Medellin is a MILE HIGH City (Just like Denver, Colorado) and features a tropical rainforest climate.  The average annual temperature is a perfect 72 degrees. Even though it’s situated near the equator, because of its altitude, it’s not as hot as other cities at the same latitude.   Temperatures range around 60° to 75º F.

“La Ciudad de la Eterna Primavera” or the City of Eternal Spring, Medellin is located in a valley with many districts called comunas on slopes where temperatures can be slightly cooler in the surrounding mountains.  The population is around 3 million people.

There are international flights daily from Miami and New York as well as Panama City and other important cities.

A metropolis that is pulsating with a lively and creative energy, Medellin is a beautiful city of contemporary high rise buildings surrounded by lush green hills and mountains and on Latin American banking, business tourism, conferences, medical tourism. Medellin is the headquarters for a huge insurance conglomerate Suramerican de Segures as well as Cementos Argos, a multinational cement company and Bancolombia, Colombia’s largest bank.   Medellin has been called the  the “Buenos Aires” of Colombia and Buenos Aires is known as the “Paris” of Latin America.
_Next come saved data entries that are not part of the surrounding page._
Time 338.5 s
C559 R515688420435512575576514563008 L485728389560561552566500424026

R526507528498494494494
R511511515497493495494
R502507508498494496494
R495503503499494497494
The inhabitants of Medellin as knows as Paisas, coming from the word paisano meaning fellow countryman which some suggest comes from the coffee growing regions.  The Paisa culture is entrepreneurial, hard-working, gracious and proud of their city.  They have good reason to be proud as Medellin boasts 40 museums, 20 public libraries, 21 public parks, 28 theaters, numerous churches and cathedrals and 30 universities.

The locals enjoy the weekends for picnics in the park or at their family finca, which literally translates to “farm”,   but refers to a vacation home, typically a second residence in a rural setting outside of the city.  In addition to the nightlife, pubs, and  dance clubs.  Paisas love music, soccer, poetry, bargaining in the markets and parties.
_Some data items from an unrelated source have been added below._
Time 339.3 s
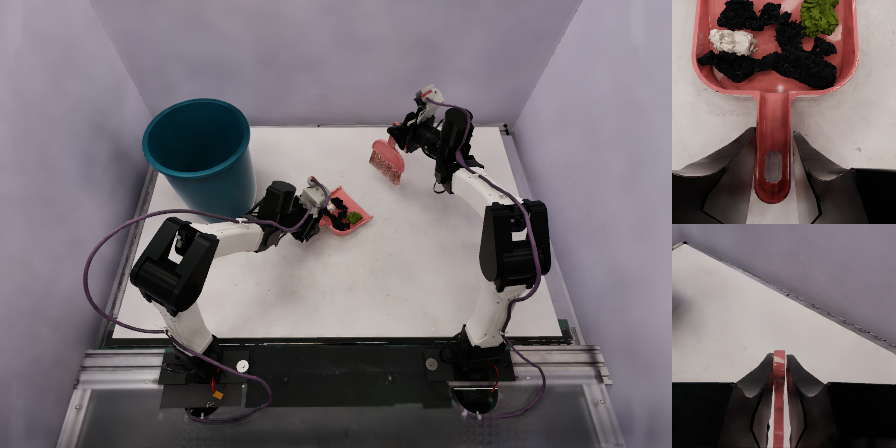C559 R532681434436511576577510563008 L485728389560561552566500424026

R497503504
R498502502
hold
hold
During the last decade the mayor and city administration has invested in public education, a metro system and libraries serving the poorer neighborhoods of the city, bringing pride and capital improvements to these barrios.


Some of the primary products are steel, textile, fashion design, construction, business, health, and tourism.   Energy production, food and beverage, pharmaceuticals, refined oil and flowers also play a role in the economy.
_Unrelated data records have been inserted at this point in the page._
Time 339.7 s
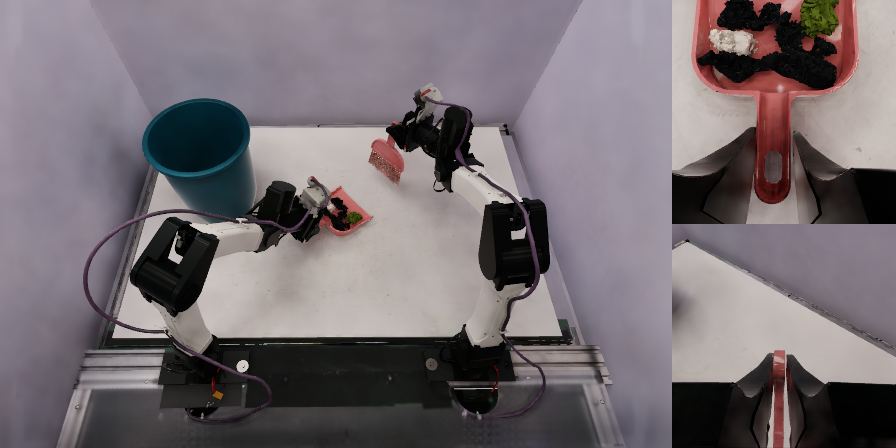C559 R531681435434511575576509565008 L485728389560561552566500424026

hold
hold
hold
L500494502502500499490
Overlooking the whole city of Medellin is a the Arvi Ecotourism Park, an area of about 40,000 acres, covering the village of Santa Elena.  There are trails, lakes, streams and forests for  hiking, kayaking, biking, camping, fishing, swimming, rowing, horseback riding, bird watching  and picnics.


Medellin is a democratic system as stated in the Constitution of 1991 in Colombia, with a decentralized government.  The Mayor of Medellin has significant power with evidence that at a significant portion of resources do appear to have been used for the general well-being of the local population.  There are departments for social mobility, urban culture, social development, education, resources, public works, environment, women and transportation.

Three examples of the most visible investment in infrastructure especially in the poor neighborhoods towards the social inclusion goals of a rather enlightened group of city leaders and officials are:

1)  A new system of public buses called “Metroplus”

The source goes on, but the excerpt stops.